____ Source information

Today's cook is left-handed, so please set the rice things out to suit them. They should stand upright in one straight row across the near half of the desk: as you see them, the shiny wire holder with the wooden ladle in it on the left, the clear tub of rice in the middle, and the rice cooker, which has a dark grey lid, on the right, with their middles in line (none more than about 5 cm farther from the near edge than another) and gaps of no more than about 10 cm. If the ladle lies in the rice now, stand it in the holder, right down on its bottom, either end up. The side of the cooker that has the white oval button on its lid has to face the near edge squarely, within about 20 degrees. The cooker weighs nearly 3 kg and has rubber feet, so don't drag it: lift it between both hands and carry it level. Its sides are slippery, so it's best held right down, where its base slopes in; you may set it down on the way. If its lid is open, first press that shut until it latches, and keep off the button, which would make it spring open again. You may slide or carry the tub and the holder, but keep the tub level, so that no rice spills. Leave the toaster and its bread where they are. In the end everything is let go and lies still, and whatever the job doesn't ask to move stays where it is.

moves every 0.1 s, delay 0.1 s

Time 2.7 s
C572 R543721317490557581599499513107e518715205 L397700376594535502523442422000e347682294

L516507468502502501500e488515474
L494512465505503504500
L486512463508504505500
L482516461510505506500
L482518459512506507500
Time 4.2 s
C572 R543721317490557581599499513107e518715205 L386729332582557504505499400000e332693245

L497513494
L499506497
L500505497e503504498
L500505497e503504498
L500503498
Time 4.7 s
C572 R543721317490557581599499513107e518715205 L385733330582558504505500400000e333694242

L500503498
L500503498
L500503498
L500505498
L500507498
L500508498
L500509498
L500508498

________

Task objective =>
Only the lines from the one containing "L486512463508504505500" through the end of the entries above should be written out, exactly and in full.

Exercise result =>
L486512463508504505500
L482516461510505506500
L482518459512506507500
Time 4.2 s
C572 R543721317490557581599499513107e518715205 L386729332582557504505499400000e332693245

L497513494
L499506497
L500505497e503504498
L500505497e503504498
L500503498
Time 4.7 s
C572 R543721317490557581599499513107e518715205 L385733330582558504505500400000e333694242

L500503498
L500503498
L500503498
L500505498
L500507498
L500508498
L500509498
L500508498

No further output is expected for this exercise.